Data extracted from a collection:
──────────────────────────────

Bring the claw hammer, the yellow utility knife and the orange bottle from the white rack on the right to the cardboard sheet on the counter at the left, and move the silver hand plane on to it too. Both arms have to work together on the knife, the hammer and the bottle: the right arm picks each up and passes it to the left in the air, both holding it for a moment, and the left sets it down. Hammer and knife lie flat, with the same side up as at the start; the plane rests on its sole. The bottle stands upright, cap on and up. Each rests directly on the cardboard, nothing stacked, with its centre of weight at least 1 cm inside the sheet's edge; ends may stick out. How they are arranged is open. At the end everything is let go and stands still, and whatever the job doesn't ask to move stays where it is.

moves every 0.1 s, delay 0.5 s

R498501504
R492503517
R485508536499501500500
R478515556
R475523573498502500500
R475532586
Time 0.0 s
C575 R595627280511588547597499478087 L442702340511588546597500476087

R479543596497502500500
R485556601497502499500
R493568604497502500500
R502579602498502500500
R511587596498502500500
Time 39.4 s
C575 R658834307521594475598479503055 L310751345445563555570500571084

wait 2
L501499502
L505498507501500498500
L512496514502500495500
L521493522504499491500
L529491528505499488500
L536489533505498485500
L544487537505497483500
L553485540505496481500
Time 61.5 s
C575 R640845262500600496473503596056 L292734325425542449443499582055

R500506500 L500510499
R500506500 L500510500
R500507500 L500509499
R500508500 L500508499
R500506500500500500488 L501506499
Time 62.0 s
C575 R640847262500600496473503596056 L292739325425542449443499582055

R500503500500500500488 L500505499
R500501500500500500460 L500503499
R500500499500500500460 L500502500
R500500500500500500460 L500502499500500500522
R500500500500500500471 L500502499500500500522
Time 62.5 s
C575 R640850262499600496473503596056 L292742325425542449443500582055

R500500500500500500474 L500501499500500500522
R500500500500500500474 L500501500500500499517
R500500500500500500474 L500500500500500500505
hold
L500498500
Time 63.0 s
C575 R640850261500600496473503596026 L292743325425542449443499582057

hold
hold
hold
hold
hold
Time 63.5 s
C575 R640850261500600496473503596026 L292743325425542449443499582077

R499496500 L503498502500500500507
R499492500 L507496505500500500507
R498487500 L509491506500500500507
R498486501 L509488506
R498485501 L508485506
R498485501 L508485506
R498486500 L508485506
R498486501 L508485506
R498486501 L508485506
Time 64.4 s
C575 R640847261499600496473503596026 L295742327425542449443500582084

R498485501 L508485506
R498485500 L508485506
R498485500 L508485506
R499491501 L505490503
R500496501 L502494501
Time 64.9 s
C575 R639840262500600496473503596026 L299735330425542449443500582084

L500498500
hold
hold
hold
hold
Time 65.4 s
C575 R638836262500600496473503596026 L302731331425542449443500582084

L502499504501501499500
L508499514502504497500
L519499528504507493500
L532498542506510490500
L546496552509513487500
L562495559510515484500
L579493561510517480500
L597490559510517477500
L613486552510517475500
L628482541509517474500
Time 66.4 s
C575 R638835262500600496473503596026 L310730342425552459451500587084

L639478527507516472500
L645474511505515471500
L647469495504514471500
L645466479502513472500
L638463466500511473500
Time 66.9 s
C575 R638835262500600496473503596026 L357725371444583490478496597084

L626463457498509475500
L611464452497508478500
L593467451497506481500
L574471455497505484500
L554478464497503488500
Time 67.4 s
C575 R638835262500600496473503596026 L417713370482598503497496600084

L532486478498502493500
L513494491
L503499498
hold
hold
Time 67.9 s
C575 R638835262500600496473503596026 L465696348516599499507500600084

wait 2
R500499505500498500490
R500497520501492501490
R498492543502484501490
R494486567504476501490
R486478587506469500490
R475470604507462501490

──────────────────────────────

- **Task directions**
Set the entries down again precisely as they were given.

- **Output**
Bring the claw hammer, the yellow utility knife and the orange bottle from the white rack on the right to the cardboard sheet on the counter at the left, and move the silver hand plane on to it too. Both arms have to work together on the knife, the hammer and the bottle: the right arm picks each up and passes it to the left in the air, both holding it for a moment, and the left sets it down. Hammer and knife lie flat, with the same side up as at the start; the plane rests on its sole. The bottle stands upright, cap on and up. Each rests directly on the cardboard, nothing stacked, with its centre of weight at least 1 cm inside the sheet's edge; ends may stick out. How they are arranged is open. At the end everything is let go and stands still, and whatever the job doesn't ask to move stays where it is.

moves every 0.1 s, delay 0.5 s

R498501504
R492503517
R485508536499501500500
R478515556
R475523573498502500500
R475532586
Time 0.0 s
C575 R595627280511588547597499478087 L442702340511588546597500476087

R479543596497502500500
R485556601497502499500
R493568604497502500500
R502579602498502500500
R511587596498502500500
Time 39.4 s
C575 R658834307521594475598479503055 L310751345445563555570500571084

wait 2
L501499502
L505498507501500498500
L512496514502500495500
L521493522504499491500
L529491528505499488500
L536489533505498485500
L544487537505497483500
L553485540505496481500
Time 61.5 s
C575 R640845262500600496473503596056 L292734325425542449443499582055

R500506500 L500510499
R500506500 L500510500
R500507500 L500509499
R500508500 L500508499
R500506500500500500488 L501506499
Time 62.0 s
C575 R640847262500600496473503596056 L292739325425542449443499582055

R500503500500500500488 L500505499
R500501500500500500460 L500503499
R500500499500500500460 L500502500
R500500500500500500460 L500502499500500500522
R500500500500500500471 L500502499500500500522
Time 62.5 s
C575 R640850262499600496473503596056 L292742325425542449443500582055

R500500500500500500474 L500501499500500500522
R500500500500500500474 L500501500500500499517
R500500500500500500474 L500500500500500500505
hold
L500498500
Time 63.0 s
C575 R640850261500600496473503596026 L292743325425542449443499582057

hold
hold
hold
hold
hold
Time 63.5 s
C575 R640850261500600496473503596026 L292743325425542449443499582077

R499496500 L503498502500500500507
R499492500 L507496505500500500507
R498487500 L509491506500500500507
R498486501 L509488506
R498485501 L508485506
R498485501 L508485506
R498486500 L508485506
R498486501 L508485506
R498486501 L508485506
Time 64.4 s
C575 R640847261499600496473503596026 L295742327425542449443500582084

R498485501 L508485506
R498485500 L508485506
R498485500 L508485506
R499491501 L505490503
R500496501 L502494501
Time 64.9 s
C575 R639840262500600496473503596026 L299735330425542449443500582084

L500498500
hold
hold
hold
hold
Time 65.4 s
C575 R638836262500600496473503596026 L302731331425542449443500582084

L502499504501501499500
L508499514502504497500
L519499528504507493500
L532498542506510490500
L546496552509513487500
L562495559510515484500
L579493561510517480500
L597490559510517477500
L613486552510517475500
L628482541509517474500
Time 66.4 s
C575 R638835262500600496473503596026 L310730342425552459451500587084

L639478527507516472500
L645474511505515471500
L647469495504514471500
L645466479502513472500
L638463466500511473500
Time 66.9 s
C575 R638835262500600496473503596026 L357725371444583490478496597084

L626463457498509475500
L611464452497508478500
L593467451497506481500
L574471455497505484500
L554478464497503488500
Time 67.4 s
C575 R638835262500600496473503596026 L417713370482598503497496600084

L532486478498502493500
L513494491
L503499498
hold
hold
Time 67.9 s
C575 R638835262500600496473503596026 L465696348516599499507500600084

wait 2
R500499505500498500490
R500497520501492501490
R498492543502484501490
R494486567504476501490
R486478587506469500490
R475470604507462501490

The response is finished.